To me slavery is forcing someone to do something. It's not banning someone from doing something.

For example for me, stuff that is a form of slavery:
Taxation, draft, forcing kids to go to school until a certain age.

Stuff I don't consider slavery when those items are banned (yet I still believe these things should be legal):
- All drugs
- Abortion
- All types of living arrangement
- pornography
- gambling
- selling your organs
- Doing what you want outside of the U.S. instead of being restricted because you're a U.S. citizen
- Visiting the countries you want to visit regardless of the U.S. relation with them.

I haven't really thought of what exactly equals slavery or not until just now. It just strikes me as odd to claim banning abortion is slavery because someone else is forbidding you to do what you want with your body. That's like me saying that it's slavery for me not to be allowed to sell my kidney organs. Yeah, I think it should be allowed (freedom n all), but that doesn't mean it's slavery for the government to ban me from selling my organs.
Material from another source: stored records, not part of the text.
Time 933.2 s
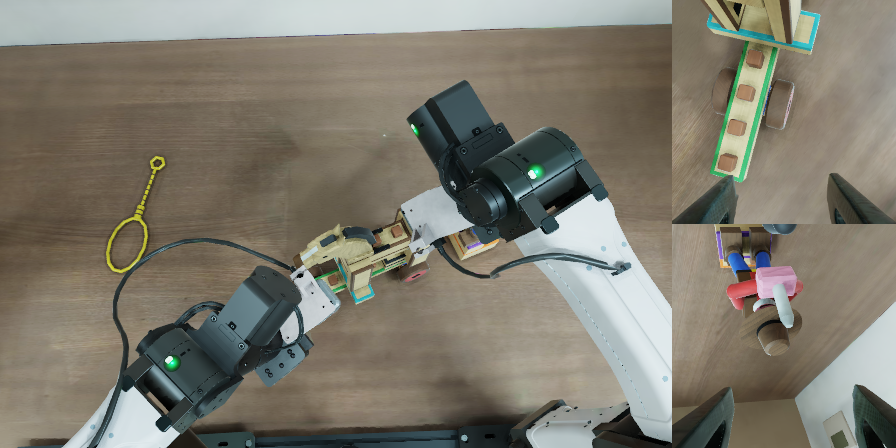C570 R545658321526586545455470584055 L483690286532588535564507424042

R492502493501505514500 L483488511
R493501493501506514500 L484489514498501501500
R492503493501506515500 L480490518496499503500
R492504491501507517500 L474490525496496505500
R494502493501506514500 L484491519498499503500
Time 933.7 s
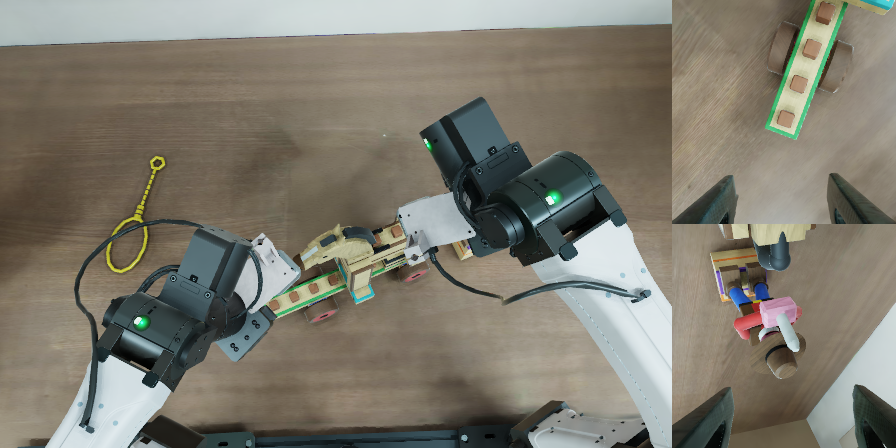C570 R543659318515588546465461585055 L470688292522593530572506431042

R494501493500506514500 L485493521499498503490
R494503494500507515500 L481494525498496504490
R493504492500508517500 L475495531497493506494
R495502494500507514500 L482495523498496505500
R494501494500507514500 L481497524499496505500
I'd rather individual states be the one to choose whether to allow people to sell their own body organs then the federal government. Because right now, the federal government bans it and I have much greater chance of having at least one state allow organ selling if it's up to the state to choose. Not that I'm currently or in the past have been interested in selling my organs, but I believe in freedom over your body as you wish.

Angela 01-25-2008 11:20 PM

Quote:

Originally Posted by seeker5 (Post 151118)
It just strikes me as odd to claim abortion is slavery because someone else is forbidding you to do what you want with your body.

(you mean "opposition to abortion", right?)

It IS forcing someone to do something: It's forcing a woman to bear a child against her will. It's forcing her to subjugate herself to the religious beliefs of others.

seeker5 01-25-2008 11:26 PM

Quote:

Originally Posted by Angela (Post 151123)
(you mean "opposition to abortion", right?)

Yeah, thanks, I corrected it.

Quote:

It IS forcing someone to do something: It's forcing a woman to bear a child against her will. It's forcing her to subjugate herself to the religious beliefs of others.
Hmmm, I hadn't thought of it from that angle. It is forcing someone to go through labor process and pop up a kid.

OK, so if you claim banning abortion is slavery, then you have to agree with me that taxation, draft, forcing kids to go to school until age 16 is slavery?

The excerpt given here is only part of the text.